Trata-se de Apelação Cível interposta por FRANCISCO DE ASSIS ROCHA CIPRIANO e ANTONIA ALZIRA DE SOUSA CIPRIANO contra decisão proferida pelo Juízo da 1ª Vara da Comarca de Picos, nos autos de Ação Declaratória de Exoneração de Fiança c/c Indenização por Danos Morais movida pelos apelantes em desfavor do BANCO DO BRASIL SA, ora apelado. 

Na sentença recorrida (ID 3289124), o juízo a quo julgou parcialmente procedente o pedido inicial, nos seguintes termos:

Ante o exposto, julgo procedente, em parte, os pedidos encartados na inicial de ID 829483, extinguindo o feito com resolução de mérito, nos termos do art. 487, I, do Código de Processo Civil, para, tão somente, exonerar os demandantes da fiança, ressaltando que todos os termos contratuais deverão ser respeitados até 60 dias após a citação válida, cabendo, portanto, aos fiadores responderem pelo ônus outrora assumido até o termo final de sua obrigação, inclusive o débito evidenciado nos autos, que ensejou a inscrição de seus nomes no órgão de proteção ao crédito.

Revogo, pois, a tutela antecipada deferida no início do curso processual (ID 859724), por ter se verificado a legitimidade da conduta, e indefiro o pedido de danos morais.

Por não ter a parte provocado na via administrativa a extinção do vínculo obrigacional e diante do indeferimento do pedido de danos morais, condeno os demandantes em custas e honorários advocatícios, estes arbitrados em 15% sobre o valor atualizado da causa. Suspendo a exigibilidade da obrigação por força do deferimento da gratuidade judiciária.

Insatisfeitos, os apelantes interpuseram o presente recurso na petição de ID 3289125. Em suas razões, aduzem ser ilícita a responsabilização do fiador por encargos contratuais decorrentes de contrato bancário prorrogado automaticamente pela instituição financeira. Além disso, sustentam estarem presentes, no caso, as condições para a condenação do banco à reparação pelos danos morais causados em virtude de inclusão indevida nos cadastros dos órgãos de proteção ao crédito. Nesses termos, pedem a reforma da sentença, com a integral procedência do pleito originário.

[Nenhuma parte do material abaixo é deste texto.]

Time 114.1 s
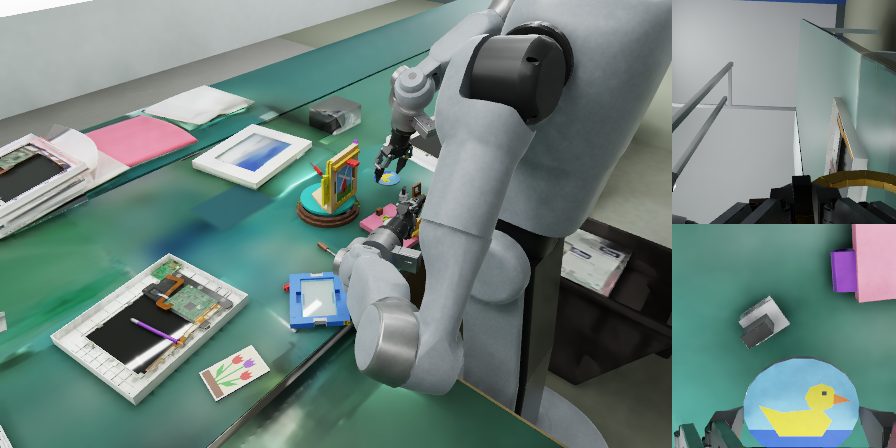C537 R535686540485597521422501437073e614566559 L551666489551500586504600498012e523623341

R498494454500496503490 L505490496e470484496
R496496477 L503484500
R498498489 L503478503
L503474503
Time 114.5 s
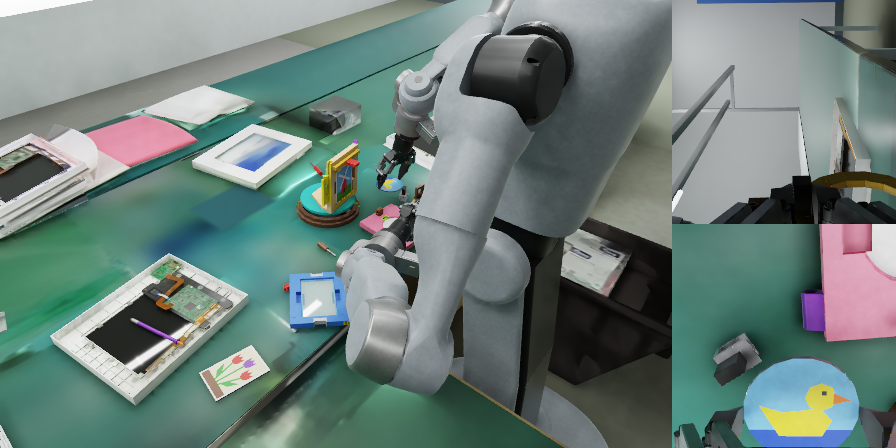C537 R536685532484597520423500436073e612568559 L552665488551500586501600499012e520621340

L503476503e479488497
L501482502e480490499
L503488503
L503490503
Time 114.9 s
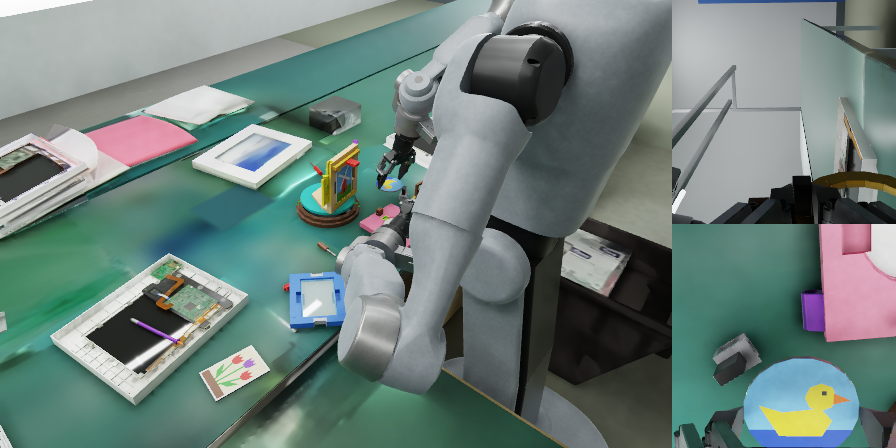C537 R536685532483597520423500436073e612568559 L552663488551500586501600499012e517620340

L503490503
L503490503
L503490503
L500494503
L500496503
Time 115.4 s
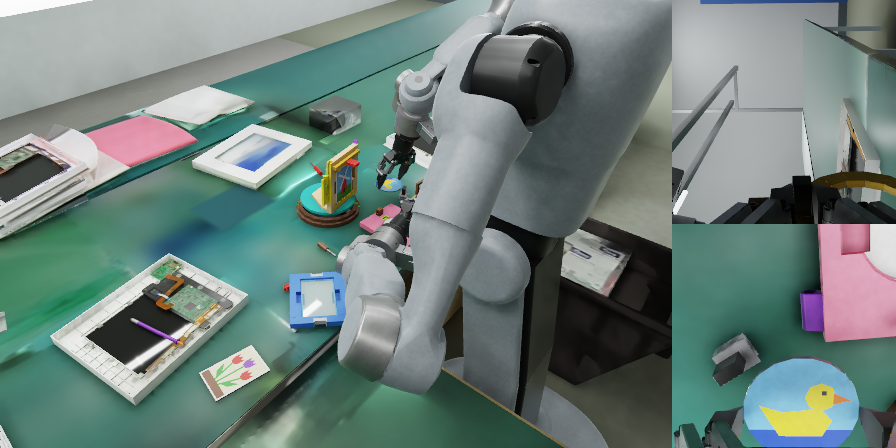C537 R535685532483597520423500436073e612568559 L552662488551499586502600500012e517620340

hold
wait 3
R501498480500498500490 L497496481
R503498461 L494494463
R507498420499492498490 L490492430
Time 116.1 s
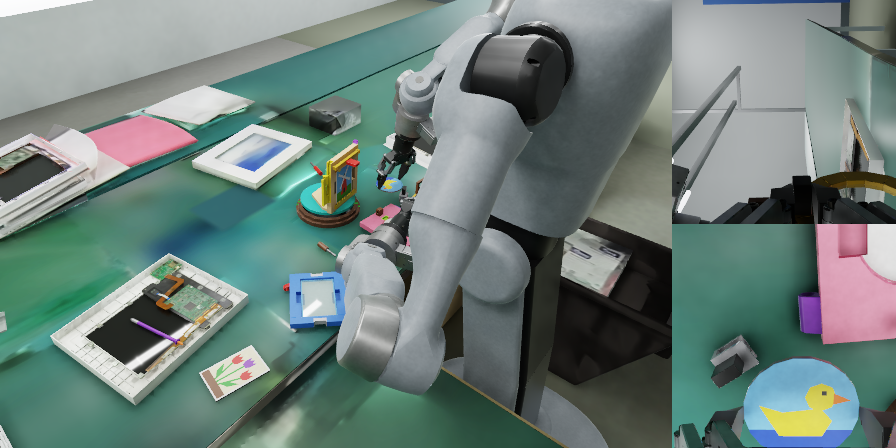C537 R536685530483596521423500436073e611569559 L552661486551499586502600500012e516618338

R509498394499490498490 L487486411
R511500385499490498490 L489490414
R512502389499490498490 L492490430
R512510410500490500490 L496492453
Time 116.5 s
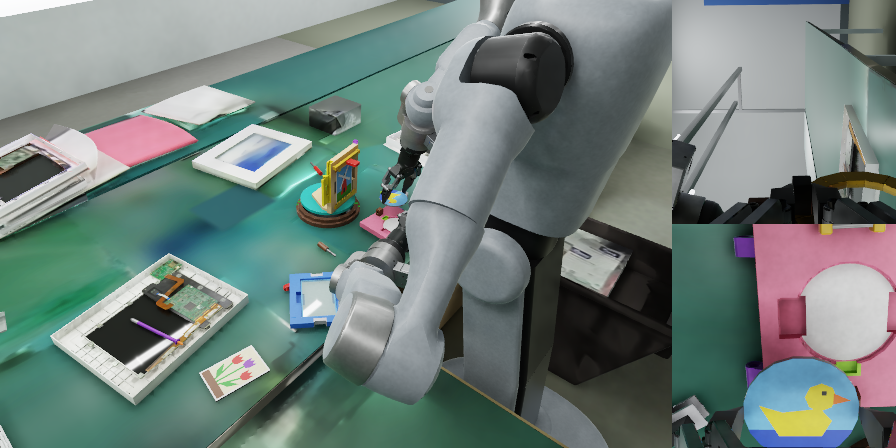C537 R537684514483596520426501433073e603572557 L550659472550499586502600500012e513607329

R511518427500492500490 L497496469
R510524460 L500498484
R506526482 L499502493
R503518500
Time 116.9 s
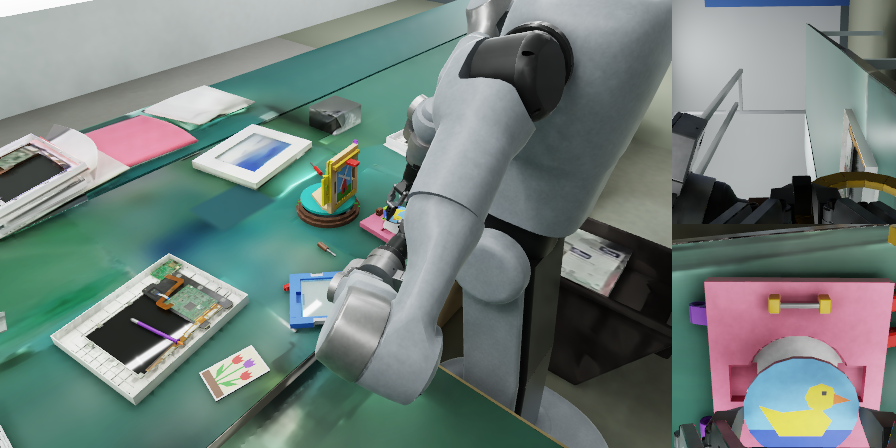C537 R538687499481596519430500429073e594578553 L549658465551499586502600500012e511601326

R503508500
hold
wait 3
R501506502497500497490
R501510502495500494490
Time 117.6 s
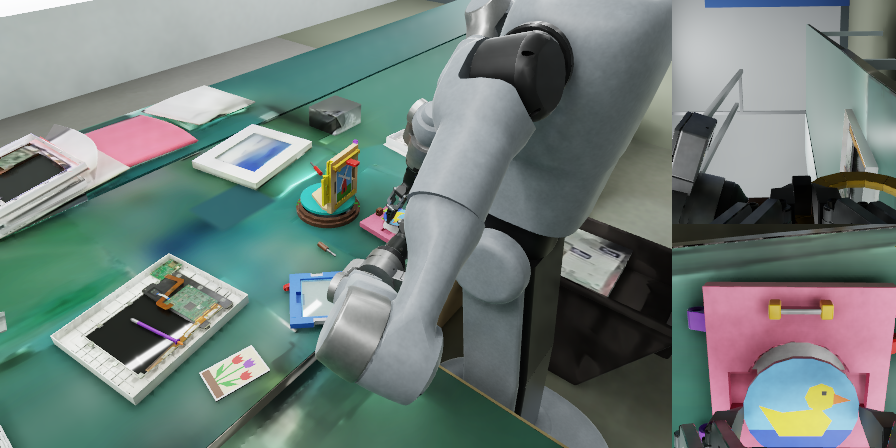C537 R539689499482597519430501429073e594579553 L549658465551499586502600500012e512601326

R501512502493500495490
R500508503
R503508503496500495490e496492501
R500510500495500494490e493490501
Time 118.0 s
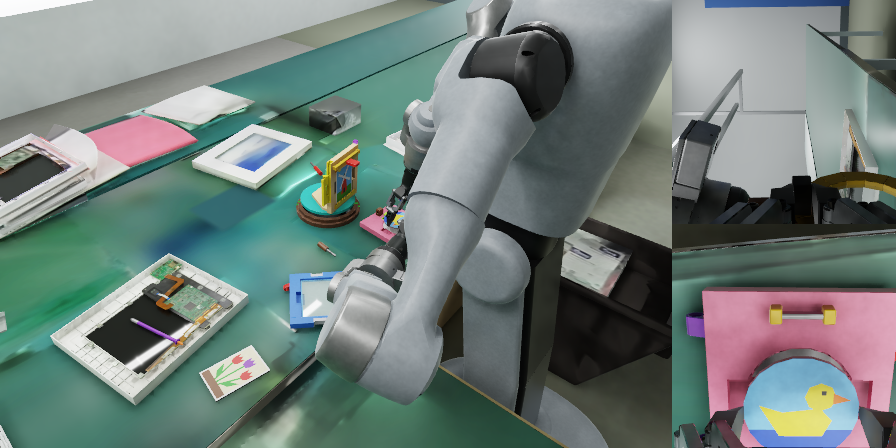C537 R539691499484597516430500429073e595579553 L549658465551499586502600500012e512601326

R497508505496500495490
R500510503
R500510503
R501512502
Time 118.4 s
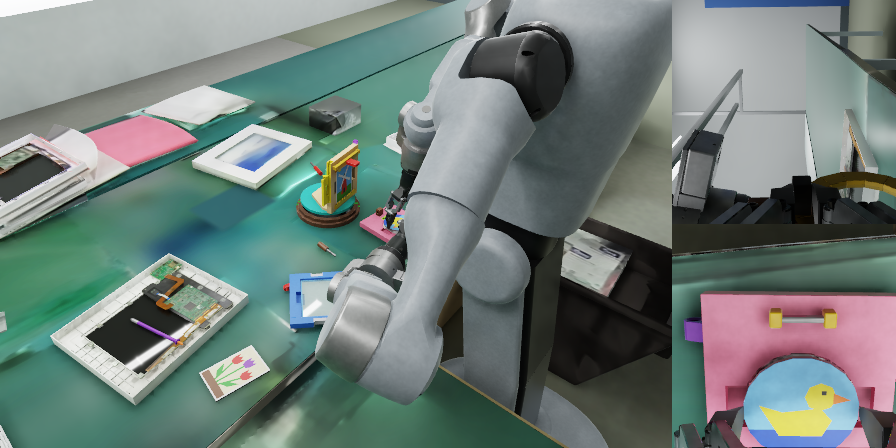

O apelado, por seu turno, apresentou contrarrazões na petição de ID 3289143, onde defende a manutenção da sentença. 

É o que basta relatar.

A controvérsia posta em exame diz respeito à validade de cláusula contratual que preveja a renovação automática da fiança prestada em contrato bancário (empréstimo/financiamento). 

Oportuno transcrever, a esse respeito, o entendimento adotado pelo juízo a quo para fundamentar sua decisão:

Em que pese ser incontroverso nos autos a ausência de ratificações pelos demandantes das prorrogações contratuais, consta nos contratos celebrados (décima quinta cláusula), finda a vigência, a previsão de sucessivas prorrogações, por iguais períodos de 360 dias, caso não haja manifestação em contrário de qualquer das partes.

Assim, por expressa cláusula contratual (décima quinta cláusula), os prazos de vigência dos contratos bancários poderiam ser prorrogados, sucessivas vezes, automaticamente, ressalvando a possibilidade de manifestação em sentido contrário, seja de qual parte for.

Nessa conjuntura, não merece guarida o argumento deduzido pelos demandantes de que não sabiam das prorrogações e por isso não cabe a eles o ônus decorrente da inadimplência do beneficiário da garantia, posto que já autorizada a adoção do contestado procedimento no instrumento contratual entabulado.

Ademais, atualmente há consolidada jurisprudência no sentido de que o único meio do fiador se exonerar da obrigação pactuada é na forma avistada no art. 835 do Código Civil, no caso de pactuação da prorrogação automática do contrato [...]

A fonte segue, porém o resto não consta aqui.